Apache crashing with memory/cpu overload when google crawler visits site
I have a site with low traffic, less than 500 hits a day. It has a 6G of memory and it is way underutilized, on average 5% is in use. But as soon as googlebot establishes a connection to my webserver/apache, the memory and cpu usage spikes in seconds and the server becomes inaccessible - website, ssh and all other services.
When I do lsof for port 80, here is what i see before the site crashes in seconds.
lsof -i:80 mywebsite:http->crawl-66-249-71-200.googlebot.com:43567 (ESTABLISHED)

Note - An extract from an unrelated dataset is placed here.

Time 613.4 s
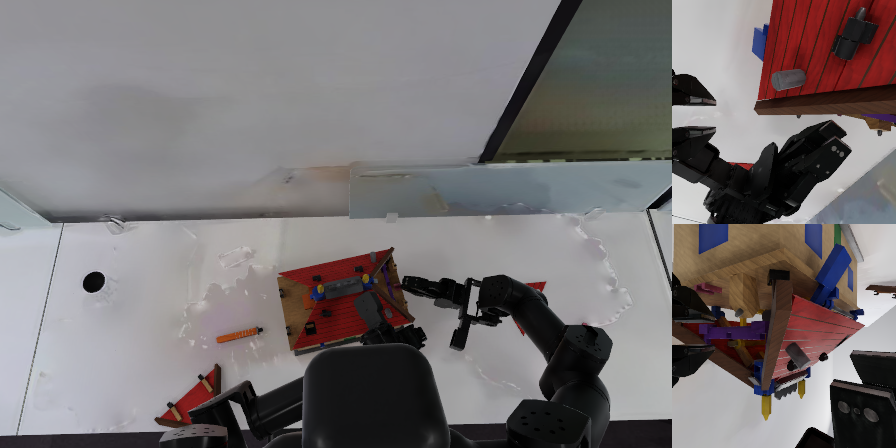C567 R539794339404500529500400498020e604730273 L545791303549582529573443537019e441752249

Google Bot is set to a slow crawl rate.
Apache config is:
ServerLimit 256
MaxClients 150
MaxRequestsPerChild 100
KeepAlive Off
KeepAliveTimeout 5
MaxKeepAliveRequests 100
The error log shows:
Cannot allocate memory: couldn't create child process: /opt/suphp/sbin/suphp
Solution 1:
My work actively blocks Googlebot and other crawlers on servers when the load jumps; I certainly don't agree with it, and in my opinion, it's a sign of something far worse with the server in general when we have to block it, though we are hosting thousands of many different websites; you, on the other hand, seem to have your own server.
What this leads me to believe, as Rilindo has guessed, is there's something wrong with your configuration. The sample configuration you gave has at least one item that sticks out like a sore thumb:
MaxRequestsPerChild 100
Are you aware that this causes Apache to rapidly kill child processes and create new ones? The default for this is 10000, in most cases. I would start by setting it to 10000 and see where that gets you.
I also see that you're using suphp; unless you have a lot of different users on your system where security is a concern, I recommend using mod_php instead. mod_php is an Apache module that allows Apache to process PHP, rather than having a separate PHP executable handling the work. This allows memory and CPU time to be shared and threaded through Apache (assuming you're using a threaded MPM, such as worker or event), which means overall reduced load.
If using mod_php isn't an option due to security concerns, then I recommend switching to mod_fcgid; it's pretty much a drop-in replacement for suphp, but much faster.